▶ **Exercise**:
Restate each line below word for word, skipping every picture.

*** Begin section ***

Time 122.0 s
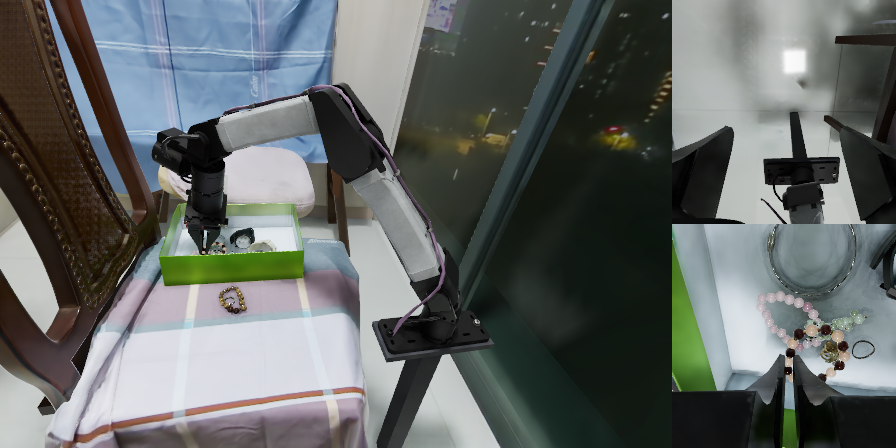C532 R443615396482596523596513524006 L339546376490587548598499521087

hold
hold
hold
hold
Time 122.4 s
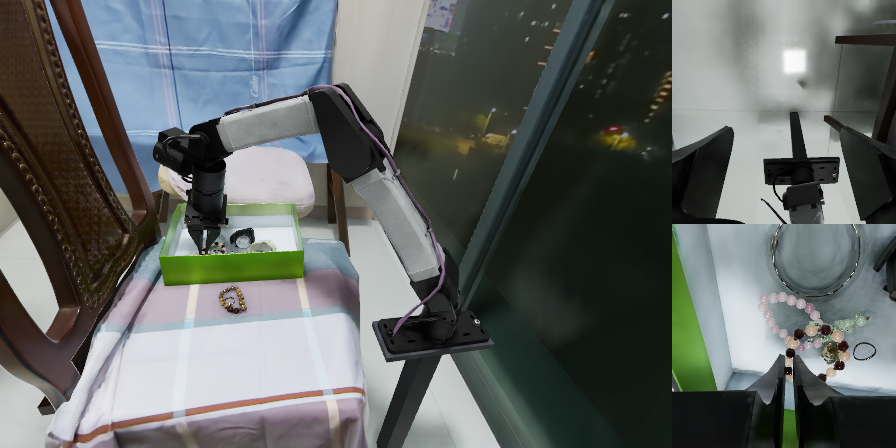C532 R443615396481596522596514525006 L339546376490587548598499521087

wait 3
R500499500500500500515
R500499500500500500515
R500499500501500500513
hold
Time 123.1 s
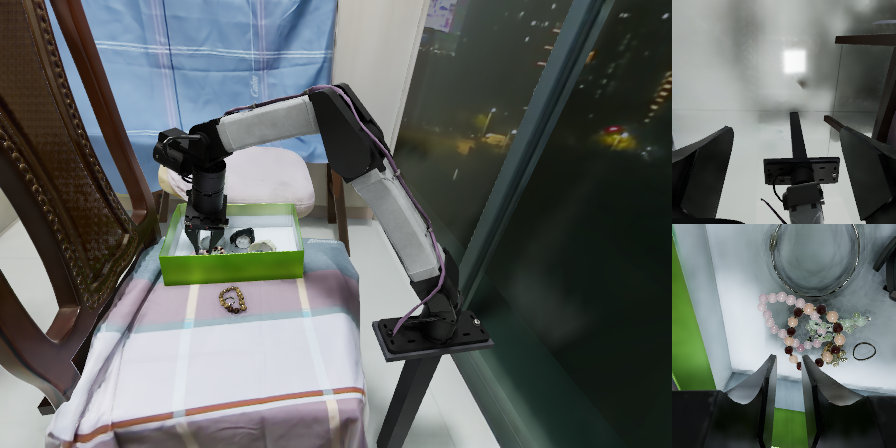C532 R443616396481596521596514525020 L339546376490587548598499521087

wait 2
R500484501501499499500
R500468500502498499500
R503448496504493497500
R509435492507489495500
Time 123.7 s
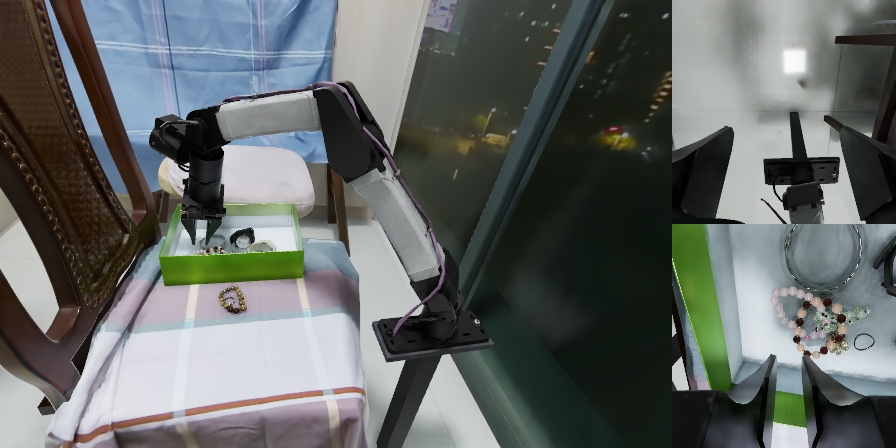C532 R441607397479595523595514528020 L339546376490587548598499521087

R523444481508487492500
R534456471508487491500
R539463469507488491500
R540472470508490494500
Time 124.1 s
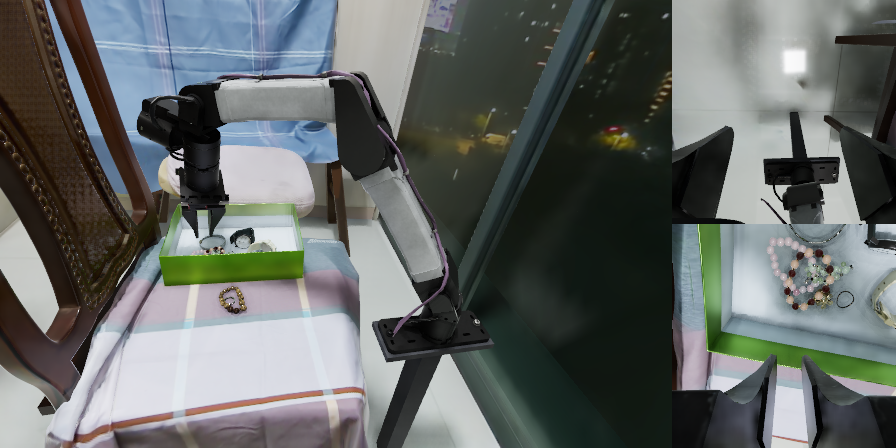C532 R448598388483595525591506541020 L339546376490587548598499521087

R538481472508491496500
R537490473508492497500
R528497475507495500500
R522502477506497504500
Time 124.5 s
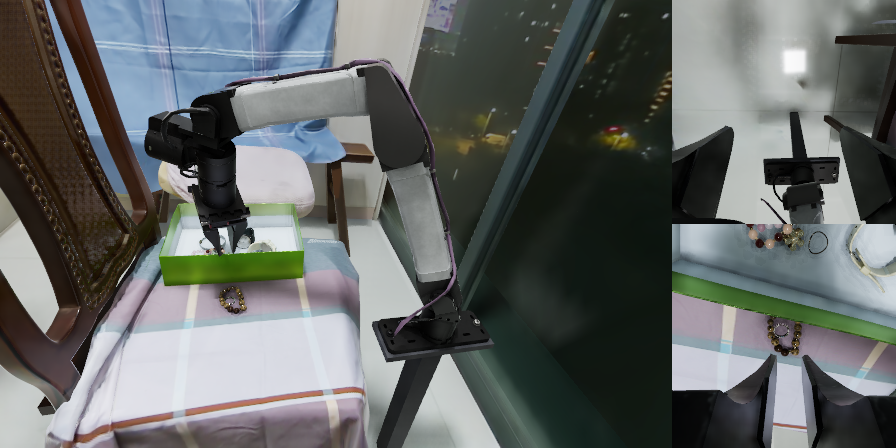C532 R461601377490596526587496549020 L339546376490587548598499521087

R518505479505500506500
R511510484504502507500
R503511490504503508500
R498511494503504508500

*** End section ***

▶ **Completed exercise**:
Time 122.0 s
C532 R443615396482596523596513524006 L339546376490587548598499521087

hold
hold
hold
hold
Time 122.4 s
C532 R443615396481596522596514525006 L339546376490587548598499521087

wait 3
R500499500500500500515
R500499500500500500515
R500499500501500500513
hold
Time 123.1 s
C532 R443616396481596521596514525020 L339546376490587548598499521087

wait 2
R500484501501499499500
R500468500502498499500
R503448496504493497500
R509435492507489495500
Time 123.7 s
C532 R441607397479595523595514528020 L339546376490587548598499521087

R523444481508487492500
R534456471508487491500
R539463469507488491500
R540472470508490494500
Time 124.1 s
C532 R448598388483595525591506541020 L339546376490587548598499521087

R538481472508491496500
R537490473508492497500
R528497475507495500500
R522502477506497504500
Time 124.5 s
C532 R461601377490596526587496549020 L339546376490587548598499521087

R518505479505500506500
R511510484504502507500
R503511490504503508500
R498511494503504508500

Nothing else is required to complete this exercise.